Рэйн падает в обморок. Ослабевая, он опрокидывает жаровню горящей смолы. Ковер шелухи семян специи тут же воспламеняется, поглощая все.

Весь день и всю ночь они видели, как полыхает старая мельница — со склонов соседних холмов. Потом черный, отравленный смог опустился на местность предутренней дымкой, всосавшись в горячие легкие, вызвав дичайший, продлившийся месяц дебош.

Загустевшая, жирная сажа — все, что осталось от демона и его специи — вытекло внутрь земли через почву и камень; в самые жабры рыб из стремительно вьющихся эстуариев, в пищу и животы зверей, а оттуда — в зобы перелетных, говноедящих птиц; в бешеный ветер, убийственный гром, и в каждую фибру беззащитной планеты.

ДЫХАНИЕ ЗОДИАКА

За время, потребное, чтоб одинокий мужчина кончил рукой в своей одинокой постели, тысячи тысяч звезд выгорают дотла; тысячи тысяч звезд рождаются снова.

Реки правят свой путь к океанам, лезвия чутко следят за извивами позвоночника под белоснежной и девственной кожей.

В такой ночной час, как сейчас, ничто для нас не преступно.

БАБОЧКА ТРЕТЬЕГО ГЛАЗА

Текст: Джеймс Хэвок

Комикс: Майк Филбин

1. Анус — вот точное зеркало для души; его горькие слезы жгут глубже, чем причитания ангелов, выебанных пинцетом.

2. Крабы кормятся в сладких жопах, любовь освежевана, глазное яблоко ночи проткнуто.
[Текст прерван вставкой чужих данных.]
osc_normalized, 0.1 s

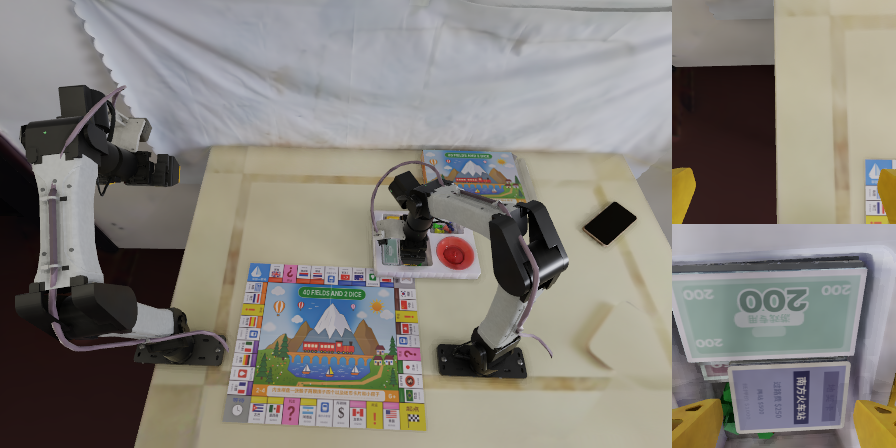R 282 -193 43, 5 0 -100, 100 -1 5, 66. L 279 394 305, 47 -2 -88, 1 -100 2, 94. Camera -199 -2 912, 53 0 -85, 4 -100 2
Изнасилование вспенивает паразитную свиту, чей мимолетный мениск терзаем полипами, что эманируют с темной изнанки солнца. Крылья калечат.

3. Ведьма-блондинка может выблевать кровь в ореховую скорлупку, вырастить вилы из гноевого столба; взадсмотрящая, она рухнет в канаву, надвое скажет и обменяет на серебро Сатанову Кожу.

4. Лихорадка белого мяса; Джейн Дарг обладала блондинистой магией, скрытой в сосках, и блондинистой смертью, свернувшейся в сфинктере змеем с брильянтовым позвоночником. Губы ее раздули тринадцать столетий сахара; прикосновенье ее вызывало евангельские ожоги.

5. Шакалы жаждут слепую сестру луны. Каждой ночью задница Джейн свисает с балкона ее коттеджа. Холодный огонь; ее кожа укутана мертвенной пылью звездных личинок, в ужасе плачущих о покупке, кожа — саван грааля на черном ободранном эпицентре потухнувших зодиаков.

6. Кельтский праздник костров обжигает; кроличье ведовство. Мужчины кончают один за другим.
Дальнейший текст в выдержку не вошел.